Essentially, the case materials are documentation of a court case, listing the complaint, answer, testimony of witnesses, exhibits and everything that would be found in an actual case.
He said the students are then asked to decide whether to be a witness, attorney or team member. The roles of attorneys, he noted, are more difficult and requires more experience than witness roles, with an understanding of how the process works.
They then have tryouts. “Student attorneys from previous years obviously have a leg-up on the role,” he said, adding that experience as a witness or team member can help with playing the role of an attorney in later years’ competition.
After assigning roles, they work for 10 days with the witness and attorneys, bringing out evidence, and formulating a theory of the case for both side.

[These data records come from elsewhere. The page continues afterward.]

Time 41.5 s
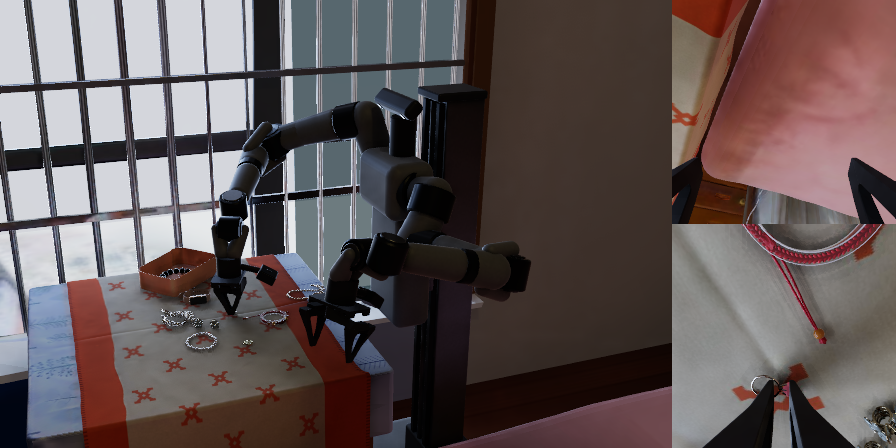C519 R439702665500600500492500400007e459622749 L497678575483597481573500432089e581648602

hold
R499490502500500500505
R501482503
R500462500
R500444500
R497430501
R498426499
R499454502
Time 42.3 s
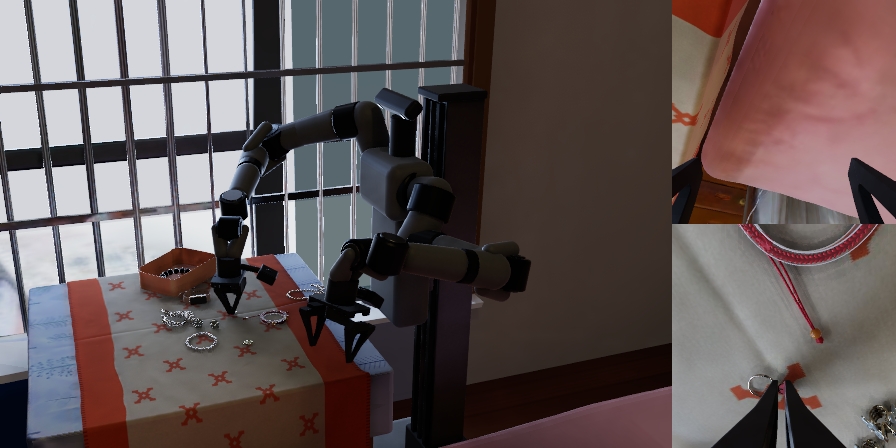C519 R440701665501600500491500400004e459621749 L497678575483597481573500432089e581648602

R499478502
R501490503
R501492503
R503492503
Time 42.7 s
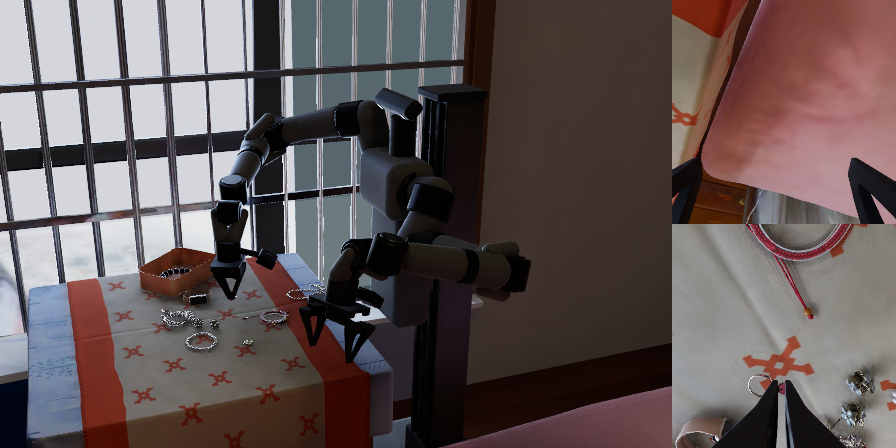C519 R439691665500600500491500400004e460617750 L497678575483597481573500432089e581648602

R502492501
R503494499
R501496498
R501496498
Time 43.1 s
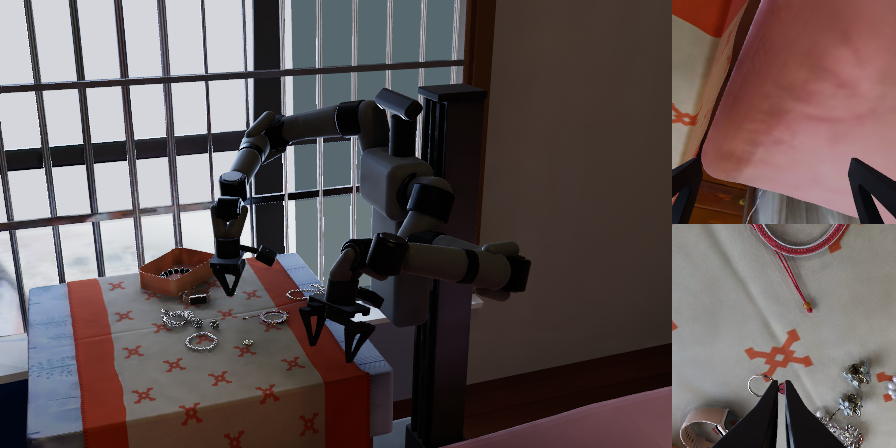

When they have learned their roles, they do dry-runs through the case over a two- or three-day period, fine-tuning their presentations and learning how to handle and use objections.
He said, “The level of preparation is far more than any academic structure, and at the competitions you can clearly see the schools’ level of preparation for the competition,” noting that preparation is every bit as important for mock trials as it is for real ones.
He said that each school will have a plaintiff team and a defendant team, and to win a round schools must win both sides of a match.
The District 10 competitions will be held in Erie, sponsored by the Erie County Bar Association. The initial match-up will be Jan. 29 and Warren will be the defendant team versus Oil City High School’s plaintiff team, with Warren’s plaintiff team versus Youngsville High School’s defendant team.
There will likely be several rounds of competitions in District 10 before advancing to the next level, similar to high school sports. Borger said that last year, District 10 had three rounds.
In addition to Youngsville and Warren, students from Sheffield will also compete.